Menzies Research Institute, University of Tasmania, Hobart, Australia.
Intern Med J. 2012 Mar;42(3):274-80. doi: 10.1111/j.1445-5994.2011.02438.x.
There is controversy about whether pain and radiographic osteoarthritis (ROA) predict subsequent cartilage loss. The aim of this study was to describe the relationship between ROA, pain and cartilage loss in the knee.
We studied randomly selected subjects at baseline and approximately 2.9 years later (n= 399). The presence of ROA was assessed at baseline with a standing anteroposterior semiflexed radiograph scored using the Osteoarthritis Research Society International atlas for osteophytes (OP) and joint space narrowing (JSN). Pain was assessed by the Western Ontario McMaster Osteoarthritis Index. Subjects' medial and lateral tibial cartilage volumes were determined by magnetic resonance imaging at both time points.
In cross-sectional analysis, both medial and lateral tibial cartilage volumes were lower in those with ROA. Any medial ROA predicted medial tibial cartilage loss (3.2% (standard deviation (SD) 5.6) vs 1.9% (SD 5.3) per annum) while any lateral ROA predicted both medial (4.0% (SD 6.0) vs 2.2% (SD 5.3) per annum) and lateral (3.5% (SD 5.8) vs 1.6% (SD 4.2) per annum) tibial cartilage loss (all P < 0.05). In multivariate analysis, JSN and OP at both medial and lateral sites had independent dose-response associations with tibial cartilage loss at both sites. Pain was an independent predictor of lateral, but not medial, tibial cartilage loss after taking ROA into account.
Subjects with ROA (either JSN or OP) and, to a lesser extent, pain lose cartilage faster than subjects without ROA and the more severe the ROA the greater the rate of loss. These findings have implications for the design of clinical trials.
关于疼痛和放射学骨关节炎(ROA)是否预测随后的软骨损失存在争议。本研究的目的是描述膝关节 ROA、疼痛与软骨损失之间的关系。
我们在基线时和大约 2.9 年后(n=399)随机选择研究对象。使用 Osteoarthritis Research Society International 骨赘(OP)和关节间隙狭窄(JSN)图谱对基线时的 ROA 进行评估。通过 Western Ontario McMaster Osteoarthritis Index 评估疼痛。在两个时间点,通过磁共振成像确定受试者的内侧和外侧胫骨软骨体积。

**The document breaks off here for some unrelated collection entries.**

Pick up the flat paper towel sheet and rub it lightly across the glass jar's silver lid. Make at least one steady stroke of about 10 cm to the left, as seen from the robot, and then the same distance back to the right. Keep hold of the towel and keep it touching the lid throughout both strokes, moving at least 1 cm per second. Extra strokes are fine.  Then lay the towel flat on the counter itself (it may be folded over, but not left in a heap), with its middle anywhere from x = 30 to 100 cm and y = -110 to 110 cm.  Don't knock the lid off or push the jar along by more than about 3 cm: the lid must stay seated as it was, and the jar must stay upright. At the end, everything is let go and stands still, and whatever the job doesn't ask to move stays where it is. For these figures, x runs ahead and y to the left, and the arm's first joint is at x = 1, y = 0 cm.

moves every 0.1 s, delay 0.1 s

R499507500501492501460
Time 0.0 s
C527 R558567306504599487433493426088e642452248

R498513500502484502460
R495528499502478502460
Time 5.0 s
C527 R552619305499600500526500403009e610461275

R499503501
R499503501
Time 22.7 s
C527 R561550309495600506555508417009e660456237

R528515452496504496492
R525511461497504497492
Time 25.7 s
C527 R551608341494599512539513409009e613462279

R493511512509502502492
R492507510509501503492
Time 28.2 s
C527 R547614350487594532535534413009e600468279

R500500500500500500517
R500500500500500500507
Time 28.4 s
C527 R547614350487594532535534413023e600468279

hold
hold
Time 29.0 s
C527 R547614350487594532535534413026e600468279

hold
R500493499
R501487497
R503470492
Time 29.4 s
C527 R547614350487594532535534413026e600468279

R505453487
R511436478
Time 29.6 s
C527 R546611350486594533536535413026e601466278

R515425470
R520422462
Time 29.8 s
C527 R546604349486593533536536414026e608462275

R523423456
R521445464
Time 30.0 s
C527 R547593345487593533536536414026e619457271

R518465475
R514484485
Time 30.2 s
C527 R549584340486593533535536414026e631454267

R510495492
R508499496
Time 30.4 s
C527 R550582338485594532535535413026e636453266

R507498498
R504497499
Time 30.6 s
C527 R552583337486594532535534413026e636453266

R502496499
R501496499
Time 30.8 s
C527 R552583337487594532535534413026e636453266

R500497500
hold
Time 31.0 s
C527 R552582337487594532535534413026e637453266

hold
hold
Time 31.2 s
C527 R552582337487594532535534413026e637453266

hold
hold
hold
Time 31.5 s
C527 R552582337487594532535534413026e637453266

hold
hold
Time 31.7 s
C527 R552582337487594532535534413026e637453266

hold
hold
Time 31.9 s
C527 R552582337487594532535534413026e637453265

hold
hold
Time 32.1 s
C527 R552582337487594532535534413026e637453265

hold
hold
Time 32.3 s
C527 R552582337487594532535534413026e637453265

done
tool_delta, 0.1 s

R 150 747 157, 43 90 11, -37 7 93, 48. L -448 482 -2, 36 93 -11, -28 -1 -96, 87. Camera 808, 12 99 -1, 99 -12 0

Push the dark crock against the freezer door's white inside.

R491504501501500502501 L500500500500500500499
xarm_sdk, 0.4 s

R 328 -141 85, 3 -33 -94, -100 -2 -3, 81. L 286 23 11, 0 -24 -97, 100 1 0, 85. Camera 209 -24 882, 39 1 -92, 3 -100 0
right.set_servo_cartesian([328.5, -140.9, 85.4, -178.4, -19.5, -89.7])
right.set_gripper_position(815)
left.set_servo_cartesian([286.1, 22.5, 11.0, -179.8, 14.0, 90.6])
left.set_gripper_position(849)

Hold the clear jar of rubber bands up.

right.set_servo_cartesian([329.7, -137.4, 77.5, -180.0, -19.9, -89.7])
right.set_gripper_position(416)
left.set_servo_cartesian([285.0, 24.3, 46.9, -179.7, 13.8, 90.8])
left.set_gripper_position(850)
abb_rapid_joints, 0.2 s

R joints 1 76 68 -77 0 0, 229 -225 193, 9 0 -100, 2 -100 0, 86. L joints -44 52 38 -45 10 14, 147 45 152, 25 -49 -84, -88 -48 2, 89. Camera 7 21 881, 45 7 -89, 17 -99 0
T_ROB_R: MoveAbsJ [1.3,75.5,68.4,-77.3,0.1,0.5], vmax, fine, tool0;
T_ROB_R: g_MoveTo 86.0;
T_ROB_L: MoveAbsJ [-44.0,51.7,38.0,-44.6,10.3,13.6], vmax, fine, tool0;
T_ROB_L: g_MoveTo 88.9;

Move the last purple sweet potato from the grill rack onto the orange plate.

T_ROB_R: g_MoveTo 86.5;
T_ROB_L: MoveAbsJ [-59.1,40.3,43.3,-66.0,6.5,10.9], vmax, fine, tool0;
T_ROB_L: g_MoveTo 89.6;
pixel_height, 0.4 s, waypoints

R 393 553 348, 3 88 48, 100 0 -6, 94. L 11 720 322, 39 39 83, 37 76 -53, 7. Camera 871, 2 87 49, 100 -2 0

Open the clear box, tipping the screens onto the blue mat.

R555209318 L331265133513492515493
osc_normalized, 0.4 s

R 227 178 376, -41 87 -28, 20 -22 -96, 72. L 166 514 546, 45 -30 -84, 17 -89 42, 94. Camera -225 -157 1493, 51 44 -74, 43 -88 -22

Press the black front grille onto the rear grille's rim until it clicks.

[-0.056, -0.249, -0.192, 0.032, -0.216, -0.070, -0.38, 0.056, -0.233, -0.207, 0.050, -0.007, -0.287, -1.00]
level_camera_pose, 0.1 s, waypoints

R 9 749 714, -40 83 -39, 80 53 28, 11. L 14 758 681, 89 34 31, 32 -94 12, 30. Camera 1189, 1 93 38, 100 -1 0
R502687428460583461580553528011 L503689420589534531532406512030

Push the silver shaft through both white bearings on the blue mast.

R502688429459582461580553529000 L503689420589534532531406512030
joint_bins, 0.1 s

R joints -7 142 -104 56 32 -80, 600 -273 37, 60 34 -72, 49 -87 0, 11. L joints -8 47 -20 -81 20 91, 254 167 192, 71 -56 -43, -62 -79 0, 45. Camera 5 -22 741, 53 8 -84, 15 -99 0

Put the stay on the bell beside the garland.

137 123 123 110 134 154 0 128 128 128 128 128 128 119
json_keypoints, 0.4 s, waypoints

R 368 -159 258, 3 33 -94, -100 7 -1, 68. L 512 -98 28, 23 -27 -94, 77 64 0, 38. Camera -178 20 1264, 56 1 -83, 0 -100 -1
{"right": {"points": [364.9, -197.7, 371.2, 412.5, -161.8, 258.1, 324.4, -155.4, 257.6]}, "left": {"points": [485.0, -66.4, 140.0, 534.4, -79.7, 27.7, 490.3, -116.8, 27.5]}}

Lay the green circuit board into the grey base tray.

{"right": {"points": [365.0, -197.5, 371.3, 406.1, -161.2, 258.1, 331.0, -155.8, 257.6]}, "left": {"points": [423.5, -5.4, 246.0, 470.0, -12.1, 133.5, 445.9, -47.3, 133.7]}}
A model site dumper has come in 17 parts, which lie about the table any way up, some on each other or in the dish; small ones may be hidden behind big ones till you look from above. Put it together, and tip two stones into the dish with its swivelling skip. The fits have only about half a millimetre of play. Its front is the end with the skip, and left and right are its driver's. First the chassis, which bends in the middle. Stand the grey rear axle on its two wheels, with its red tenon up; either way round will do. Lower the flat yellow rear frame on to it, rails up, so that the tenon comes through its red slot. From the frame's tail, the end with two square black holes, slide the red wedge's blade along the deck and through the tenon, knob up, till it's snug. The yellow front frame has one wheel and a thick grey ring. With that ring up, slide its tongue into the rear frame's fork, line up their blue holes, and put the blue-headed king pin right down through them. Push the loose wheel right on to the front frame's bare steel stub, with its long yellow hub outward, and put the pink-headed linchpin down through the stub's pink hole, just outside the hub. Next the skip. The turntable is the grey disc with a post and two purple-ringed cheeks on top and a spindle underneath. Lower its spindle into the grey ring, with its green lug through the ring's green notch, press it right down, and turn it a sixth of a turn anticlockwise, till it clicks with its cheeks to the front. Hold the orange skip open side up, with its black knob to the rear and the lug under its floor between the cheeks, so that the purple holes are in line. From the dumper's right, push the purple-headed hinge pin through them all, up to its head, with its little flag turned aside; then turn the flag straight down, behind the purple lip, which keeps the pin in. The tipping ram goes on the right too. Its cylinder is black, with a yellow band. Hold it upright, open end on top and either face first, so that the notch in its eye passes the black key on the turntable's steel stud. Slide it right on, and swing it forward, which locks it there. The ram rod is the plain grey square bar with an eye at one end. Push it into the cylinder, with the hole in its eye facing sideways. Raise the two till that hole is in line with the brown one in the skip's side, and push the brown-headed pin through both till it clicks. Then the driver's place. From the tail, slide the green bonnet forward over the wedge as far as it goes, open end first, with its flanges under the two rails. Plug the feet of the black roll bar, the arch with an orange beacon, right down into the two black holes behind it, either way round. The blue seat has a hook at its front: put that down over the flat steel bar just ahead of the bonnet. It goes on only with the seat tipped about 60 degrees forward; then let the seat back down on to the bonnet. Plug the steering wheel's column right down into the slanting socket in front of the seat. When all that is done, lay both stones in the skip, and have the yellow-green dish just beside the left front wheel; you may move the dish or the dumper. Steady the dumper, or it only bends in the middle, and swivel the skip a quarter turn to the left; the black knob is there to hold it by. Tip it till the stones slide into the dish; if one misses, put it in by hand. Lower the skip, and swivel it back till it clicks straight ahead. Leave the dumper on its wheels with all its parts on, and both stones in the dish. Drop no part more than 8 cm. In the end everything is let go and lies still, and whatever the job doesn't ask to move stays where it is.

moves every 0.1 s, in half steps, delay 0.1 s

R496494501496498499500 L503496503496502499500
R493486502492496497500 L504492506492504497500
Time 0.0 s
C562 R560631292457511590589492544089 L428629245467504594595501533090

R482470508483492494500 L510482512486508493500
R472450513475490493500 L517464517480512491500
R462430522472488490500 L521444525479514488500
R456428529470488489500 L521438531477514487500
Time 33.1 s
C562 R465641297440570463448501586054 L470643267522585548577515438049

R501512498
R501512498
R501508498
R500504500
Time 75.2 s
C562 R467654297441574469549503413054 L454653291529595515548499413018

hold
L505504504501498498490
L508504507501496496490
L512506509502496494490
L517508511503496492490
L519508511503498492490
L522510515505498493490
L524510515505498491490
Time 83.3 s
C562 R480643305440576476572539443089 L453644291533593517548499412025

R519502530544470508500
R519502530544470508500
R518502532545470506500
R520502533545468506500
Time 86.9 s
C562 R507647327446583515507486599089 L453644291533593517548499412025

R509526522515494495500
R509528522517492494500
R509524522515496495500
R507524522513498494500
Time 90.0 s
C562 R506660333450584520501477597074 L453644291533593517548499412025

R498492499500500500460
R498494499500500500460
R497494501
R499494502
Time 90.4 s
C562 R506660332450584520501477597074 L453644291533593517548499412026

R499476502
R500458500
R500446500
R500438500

在横断面分析中,ROA 患者的内侧和外侧胫骨软骨体积均较低。任何内侧 ROA 均预测内侧胫骨软骨损失(3.2%(标准差(SD)5.6)与每年 1.9%(SD 5.3)),而任何外侧 ROA 均预测内侧(4.0%(SD 6.0)与每年 2.2%(SD 5.3))和外侧(3.5%(SD 5.8)与每年 1.6%(SD 4.2))胫骨软骨损失(均 P<0.05)。在多变量分析中,内侧和外侧部位的 JSN 和 OP 与双侧胫骨软骨损失均具有独立的剂量反应关系。考虑到 ROA 后,疼痛是外侧胫骨软骨损失的独立预测因素,但不是内侧胫骨软骨损失的独立预测因素。
有 ROA(无论是 JSN 还是 OP)的患者,并且在较小程度上,疼痛患者的软骨损失速度比没有 ROA 的患者更快,ROA 越严重,损失速度越快。这些发现对临床试验的设计具有重要意义。